In scenes that resembled feverish dreams, 01 saw himself staring down at Gold-10 in a dark place, a cavern of blood, fragmented bone, and shifting tendons. Light spilled in through a narrow gap, and it showed just how badly injured Gold-10 was. Both of his arms were broken, and he was screaming—screaming as he broadcast telepathic messages to the rest of the group, begging them to come save him. But his mind was also being filled with external sources of pain. By traumatic memories that didn’t belong to him.
And through the mist of pain and near-madness, 01’s perception skipped, and he found himself staring through Gold 10’s gaze. For the first time, 01 laid eyes on his enemy. He saw a pair of bright, white irises amidst pools of shadow and blood glaring back at him.
Then, the adversary spoke for the first time. “Get ready, riders. Because it’s my turn to be the monster. And your turn to be the prey.”
Ice-cold horror flooded Gold-01’s blood. His senses reeled back, and as he found himself inside his own capsule again, his racing mind realized a terrifying truth.
The enemy was hiding inside Gold-10’s dragon. And he had Gold-10 with him.
“Gold—” Gold-01 bit back a scream. “Gold-Primary! Pull back! Everyone pull—”
But it was too late. Far too late. A tremor of mana resonance passed through Gold-01’s dragon as a shroud of gold ignited inside Gold-10’s dragon. Gold-01’s dragon reacted, forming its own temporal shell, but without 01 directing specific commands, it rushed in for the kill, moving on bestial instinct rather than a rider’s intellect. And through the windows of his capsule, 01 could see the other dragons in his squadron reacting the same way.

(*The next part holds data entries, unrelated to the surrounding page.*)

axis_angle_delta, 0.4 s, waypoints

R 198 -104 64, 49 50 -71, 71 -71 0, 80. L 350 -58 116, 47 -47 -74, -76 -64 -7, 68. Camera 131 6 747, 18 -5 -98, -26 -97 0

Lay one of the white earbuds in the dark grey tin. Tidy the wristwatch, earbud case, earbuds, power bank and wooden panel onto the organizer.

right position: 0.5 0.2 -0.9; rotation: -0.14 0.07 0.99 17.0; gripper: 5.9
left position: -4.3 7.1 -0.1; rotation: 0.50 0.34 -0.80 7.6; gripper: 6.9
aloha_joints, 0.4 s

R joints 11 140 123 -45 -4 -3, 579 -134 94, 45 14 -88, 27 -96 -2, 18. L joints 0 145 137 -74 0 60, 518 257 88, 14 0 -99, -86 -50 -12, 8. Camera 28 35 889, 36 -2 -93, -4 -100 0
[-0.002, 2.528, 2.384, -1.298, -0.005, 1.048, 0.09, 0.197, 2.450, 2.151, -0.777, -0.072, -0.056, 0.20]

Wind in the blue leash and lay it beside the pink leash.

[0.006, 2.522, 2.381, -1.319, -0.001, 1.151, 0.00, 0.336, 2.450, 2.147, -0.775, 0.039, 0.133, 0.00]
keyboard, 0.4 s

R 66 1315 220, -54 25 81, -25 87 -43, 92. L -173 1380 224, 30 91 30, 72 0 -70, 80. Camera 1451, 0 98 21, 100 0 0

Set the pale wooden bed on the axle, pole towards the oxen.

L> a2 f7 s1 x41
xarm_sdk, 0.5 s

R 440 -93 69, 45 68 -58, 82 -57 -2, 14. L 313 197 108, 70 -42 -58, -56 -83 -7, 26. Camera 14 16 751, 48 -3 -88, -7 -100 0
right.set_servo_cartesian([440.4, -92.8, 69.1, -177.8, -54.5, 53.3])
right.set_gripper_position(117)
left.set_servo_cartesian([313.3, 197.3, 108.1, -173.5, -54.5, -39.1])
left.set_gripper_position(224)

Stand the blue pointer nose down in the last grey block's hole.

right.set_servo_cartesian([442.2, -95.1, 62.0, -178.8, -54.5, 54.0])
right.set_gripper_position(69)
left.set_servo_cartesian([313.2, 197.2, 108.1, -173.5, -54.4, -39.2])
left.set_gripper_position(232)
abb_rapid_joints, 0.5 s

They were closing in on the enemy—on an enemy that could physically tear a dragon apart.
“No—no!” Gold-01 cried, trying to fight through the building tidal waves of pain. “Stop!” He cast his thoughts at his own dragon. “STOP!” That telepathic message went across. His dragon halted. The other dragons in his squadron didn’t. They just kept closing on where 10 was. Where the Heroic-Tier enemy was.
Then—and for no obvious reason at all—Gold-10’s dragon slammed torso-first into Gold-08.